The film also does not boil down the problem of courage to a pure impulse of spiritedness. Wisdom plays an important role in both guiding courage and raising it to a new height. This is similar to how Plato describes the education of the guardians in the Republic, showing that uncontrolled courage can degrade into viciousness and hence there is a necessity for wisdom to control and elevate courage. The representatives of wisdom in the movie are the rabbi and the socialist journalist, an unlikely pair which in ordinary circumstances would not be allies. The rabbi attempts to place a moral limit on toughness, while also endowing the fight with a higher meaning. The socialist uses Marxist theory to organize the camp and creates a structured society, assigning everyone a role. The differences of these two compliment each other as a society cannot live on courage alone, but must have an organizational structure and a higher purpose. But perhaps the greatest wisdom derives from Tuvia himself, the leader who inspired hope in the fight.

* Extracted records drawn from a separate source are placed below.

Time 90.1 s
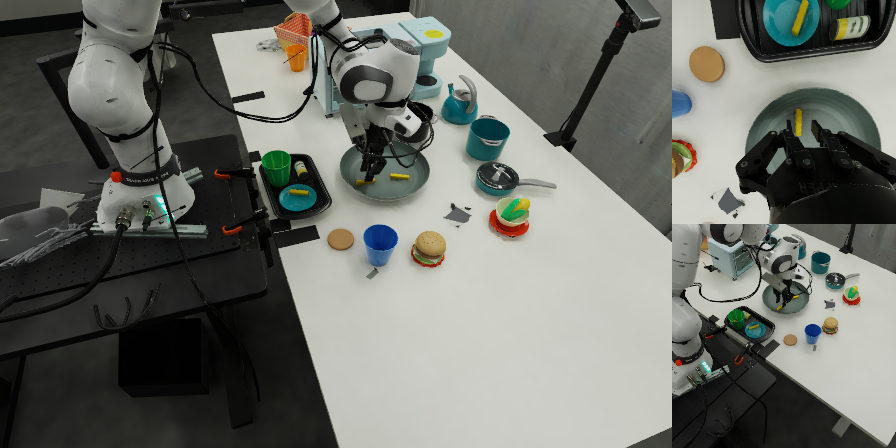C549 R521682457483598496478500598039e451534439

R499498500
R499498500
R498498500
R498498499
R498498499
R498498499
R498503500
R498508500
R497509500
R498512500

His climactic speech is inspiring and gives new meaning to Jewish existence, almost echoing Emil Fackenheim's 614th commandment. The purpose of Jewish existence, he says, is no longer piety alone, but merely living and existing ("the revenge is to live"). Since the Nazis purpose was to eradicate the Jewish people, the Jews are defeating the Nazis each and every moment they stay alive.
 
While Defiance bestows almost a religious meaning to the fight for survival, it does not reduce religion to this alone and in fact challenges the problem of theodicy: how a benevolent God can allow good people to suffer and evil to be victorious. At the beginning of the film, it appeared as though the soldiers would fight and the rabbis and pious men and women would simply sit on the side. This would seem to suggest that one must renounce religion in order to survive. But the film ends with a message more reminiscent of the well-known Protestant ethic as articulated by Max Weber, “God helps those who help themselves.” In other words, fighting for oneself is not in contradiction to God's will, but can be seen as part of God's will. In the movie, everyone who was able was trained to fight, including the women and children who were taught to be soldiers and go on missions. The rabbi's line at the end before he dies is his realization of this new form of religion, when he says that God sent you Tuvia to redeem us. Although this may seem to indicate a kind of messianic attribution, it is unlikely that this is what is meant by it. In fact the significance of the rabbi's statement lies in the very fact that a religious leader gives divine sanction to human leadership. Without a doubt, this is the paradoxical tension that is at the very core of the film.
 

 

On a practical level, the enclave established by the Bielski brothers can perhaps be seen as a microcosm of the independent Jewish state that would soon be established. In many ways, the moral and political challenges faced by the Bielskis are not that different from those faced by the political leaders of Israel today. Indeed, the vision and subtle understanding displayed by Tuvia Bielski could serve as an example to Israeli leaders who are still struggling to come to terms with how to best justify the need for Israeli courage on the world's stage.